Q: The Clinton administration also seems to have shown its cards in handling the recent crisis in Russia, where Boris Yeltsin dissolved his nation's parliament. American economics seem to once again take precedence over the democratic process, in that country in particular.

Chomsky: Well, that's market economics for them. Notice we definitely want Russia as part of the third world to accept market discipline of the kind we would never accept and we would demand that. Boris Yeltsin is a democrat because he went along with that. In fact, Boris Yeltsin is a tough, brutal former communist party boss. He was a boss at sverdlofs (sp?), one of the toughest communist party bureaucrats. He surrounded himself with his own bureaucracy, with his former subordinates. His latest moves, as quite a few Soviet scholars and others have pointed out, have simply reversed the democratic gains that had been made haltingly since 1989, initiated by Gorbachev, including the election of the parliament in 1990, which was just as democratic and free as his election. He just wants to destroy other centers of power and return Russia to a kind of dictatorship. And the West is perfectly in favor of that, as long as he opens up the country for investment and doesn't put up any barriers to export and utilization of Russian resources, and so on. That's the so called market economy.

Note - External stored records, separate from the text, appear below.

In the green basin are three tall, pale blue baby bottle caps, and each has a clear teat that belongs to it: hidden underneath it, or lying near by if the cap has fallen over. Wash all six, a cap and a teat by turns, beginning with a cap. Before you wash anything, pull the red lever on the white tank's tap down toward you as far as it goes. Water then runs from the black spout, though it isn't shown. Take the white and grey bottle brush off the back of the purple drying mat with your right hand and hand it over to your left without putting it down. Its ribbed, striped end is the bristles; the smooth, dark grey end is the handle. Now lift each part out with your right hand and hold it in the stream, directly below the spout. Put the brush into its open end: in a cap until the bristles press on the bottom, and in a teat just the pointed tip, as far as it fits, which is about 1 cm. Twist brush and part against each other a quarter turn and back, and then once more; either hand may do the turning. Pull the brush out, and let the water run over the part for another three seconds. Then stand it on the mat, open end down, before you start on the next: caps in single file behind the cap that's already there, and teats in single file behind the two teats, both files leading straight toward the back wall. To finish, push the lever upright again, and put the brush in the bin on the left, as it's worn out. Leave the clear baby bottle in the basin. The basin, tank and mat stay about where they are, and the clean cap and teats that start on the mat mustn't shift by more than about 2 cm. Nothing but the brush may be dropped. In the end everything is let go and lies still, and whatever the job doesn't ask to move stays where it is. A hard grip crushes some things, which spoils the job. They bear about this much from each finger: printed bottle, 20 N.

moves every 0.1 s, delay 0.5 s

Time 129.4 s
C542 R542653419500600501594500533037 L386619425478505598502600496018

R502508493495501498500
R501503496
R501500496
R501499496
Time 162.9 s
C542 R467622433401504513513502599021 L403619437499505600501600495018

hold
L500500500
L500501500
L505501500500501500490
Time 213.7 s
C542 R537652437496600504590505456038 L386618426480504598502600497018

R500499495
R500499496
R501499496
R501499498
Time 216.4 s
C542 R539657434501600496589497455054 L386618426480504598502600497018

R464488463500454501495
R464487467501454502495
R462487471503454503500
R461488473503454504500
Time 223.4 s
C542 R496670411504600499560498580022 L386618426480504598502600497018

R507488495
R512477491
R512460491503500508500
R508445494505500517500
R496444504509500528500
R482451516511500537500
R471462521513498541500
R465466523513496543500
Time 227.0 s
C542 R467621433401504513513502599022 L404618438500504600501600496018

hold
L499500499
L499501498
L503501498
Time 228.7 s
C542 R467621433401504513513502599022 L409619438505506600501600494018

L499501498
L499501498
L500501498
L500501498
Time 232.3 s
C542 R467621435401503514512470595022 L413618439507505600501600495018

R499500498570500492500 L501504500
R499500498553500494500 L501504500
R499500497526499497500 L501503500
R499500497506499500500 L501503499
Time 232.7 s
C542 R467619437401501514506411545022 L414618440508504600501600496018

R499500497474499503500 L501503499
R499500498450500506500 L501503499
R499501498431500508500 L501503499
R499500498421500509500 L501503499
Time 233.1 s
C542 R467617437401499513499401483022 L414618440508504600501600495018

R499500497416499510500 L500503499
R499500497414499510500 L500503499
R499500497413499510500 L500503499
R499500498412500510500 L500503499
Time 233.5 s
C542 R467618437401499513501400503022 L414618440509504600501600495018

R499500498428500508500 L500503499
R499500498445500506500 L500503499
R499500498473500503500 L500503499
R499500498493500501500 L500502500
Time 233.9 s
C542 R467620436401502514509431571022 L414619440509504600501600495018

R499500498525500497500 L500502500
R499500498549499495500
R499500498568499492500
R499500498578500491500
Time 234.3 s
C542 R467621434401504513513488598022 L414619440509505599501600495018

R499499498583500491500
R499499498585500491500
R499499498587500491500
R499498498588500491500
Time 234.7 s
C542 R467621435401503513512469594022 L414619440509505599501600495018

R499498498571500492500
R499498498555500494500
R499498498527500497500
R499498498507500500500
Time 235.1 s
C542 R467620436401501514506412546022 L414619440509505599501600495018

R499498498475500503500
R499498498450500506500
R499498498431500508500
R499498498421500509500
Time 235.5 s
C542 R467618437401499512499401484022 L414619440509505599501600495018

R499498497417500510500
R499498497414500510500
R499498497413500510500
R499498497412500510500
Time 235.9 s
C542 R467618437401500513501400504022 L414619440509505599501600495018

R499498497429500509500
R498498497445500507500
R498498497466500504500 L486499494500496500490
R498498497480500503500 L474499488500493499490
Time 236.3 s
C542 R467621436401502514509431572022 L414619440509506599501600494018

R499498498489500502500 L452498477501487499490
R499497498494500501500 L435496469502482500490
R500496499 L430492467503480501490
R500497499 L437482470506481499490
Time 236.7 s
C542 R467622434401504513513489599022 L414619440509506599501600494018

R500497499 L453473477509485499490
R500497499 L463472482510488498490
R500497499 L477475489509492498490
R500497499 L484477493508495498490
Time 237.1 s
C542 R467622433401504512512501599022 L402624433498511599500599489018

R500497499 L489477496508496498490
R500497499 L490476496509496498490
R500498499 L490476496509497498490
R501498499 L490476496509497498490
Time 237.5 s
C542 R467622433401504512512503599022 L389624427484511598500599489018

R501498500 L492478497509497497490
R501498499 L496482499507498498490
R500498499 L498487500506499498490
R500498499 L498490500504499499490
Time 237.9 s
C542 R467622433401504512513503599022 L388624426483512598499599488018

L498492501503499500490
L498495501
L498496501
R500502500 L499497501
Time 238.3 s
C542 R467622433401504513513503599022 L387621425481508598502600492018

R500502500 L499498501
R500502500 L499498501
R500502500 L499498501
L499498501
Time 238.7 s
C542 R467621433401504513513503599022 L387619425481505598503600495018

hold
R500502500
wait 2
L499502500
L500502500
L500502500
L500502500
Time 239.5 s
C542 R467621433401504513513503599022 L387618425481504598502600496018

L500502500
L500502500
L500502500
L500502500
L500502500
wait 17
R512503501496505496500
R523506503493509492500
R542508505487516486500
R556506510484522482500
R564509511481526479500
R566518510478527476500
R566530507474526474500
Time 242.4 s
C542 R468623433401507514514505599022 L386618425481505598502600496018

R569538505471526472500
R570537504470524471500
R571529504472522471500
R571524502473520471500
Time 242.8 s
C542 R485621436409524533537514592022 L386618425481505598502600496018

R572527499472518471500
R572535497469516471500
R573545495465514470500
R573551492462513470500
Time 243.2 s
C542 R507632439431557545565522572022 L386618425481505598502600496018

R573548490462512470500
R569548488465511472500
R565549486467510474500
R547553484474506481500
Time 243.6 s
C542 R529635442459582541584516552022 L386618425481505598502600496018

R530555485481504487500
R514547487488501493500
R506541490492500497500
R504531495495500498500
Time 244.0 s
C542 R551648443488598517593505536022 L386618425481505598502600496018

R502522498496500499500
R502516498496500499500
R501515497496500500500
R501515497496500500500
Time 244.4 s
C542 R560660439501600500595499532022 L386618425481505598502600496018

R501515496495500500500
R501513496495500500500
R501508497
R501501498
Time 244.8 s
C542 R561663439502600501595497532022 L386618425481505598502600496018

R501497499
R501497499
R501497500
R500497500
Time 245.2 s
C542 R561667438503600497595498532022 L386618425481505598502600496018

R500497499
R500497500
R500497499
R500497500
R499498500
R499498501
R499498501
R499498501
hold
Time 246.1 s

Q: During the crisis in Russia, our media certainly presented a picture of what was going on as a choice between Boris Yeltsin, a "democrat", as you said, and what they termed "hard liners", those people who wanted to reimpose hard line communism on the people of Russia. How accurate, or inaccurate, in your view, was that analysis, which really was fairly consistent across the spectrum?

Chomsky: It was consistent, and it reflected the judgment of the financial markets, who much preferred Yeltsin for the reasons I mentioned. No, of course, it was total nonsense, I mean there were plenty of, the group around parliament was quite a diverse group. It included fascists, it included old-line communists, but the main people involved were exactly the people who supported Yeltsin. In fact they had backed him all the way through. The liberal leader who had been a western style liberal, Ronsev (sp?), who had been leading the effort to develop a new liberal constitution was with the parliament, for example. Overall, parliament was in favor of the same market reforms, but did not want them to be carried out in such a destructive fashion(reflecting popular concerns, incidentally). so certainly it was a mixture, there was no doubt that there were fascists and nazis and old time communists in the crowd there, just as there are around Yeltsin, in fact he himself an old time party boss as I mentioned. But the main center of parliamentary opposition was unacceptable to Yeltsin because they were and opposition, that is they had a different conception of how policy should be developed, and he wants to run it with an iron hand. The western media called them "hard liners" and "opposed to democracy" and so on because essentially that's the orders. The West will support all sorts. Like take somebody like Suharto, I mean a major mass murderer. Here's somebody who came into office with a major massacre in which half a million or a million people were slaughtered within the a few months. He's been carrying out a near genocidal war in East Timor and compiled one of the world's worst human rights records as Amnesty International has pointed out over and over, and in the West he's described as a moderate. He's a moderate who is "at heart benign", as the London Economist put it. The reason is he's opened up the country to Western exploitation. They liked Sadaam Hussein as long as he was following orders. I mean up until August 1, 1990, neither Britain or the United States had any objection to Saddam Hussein.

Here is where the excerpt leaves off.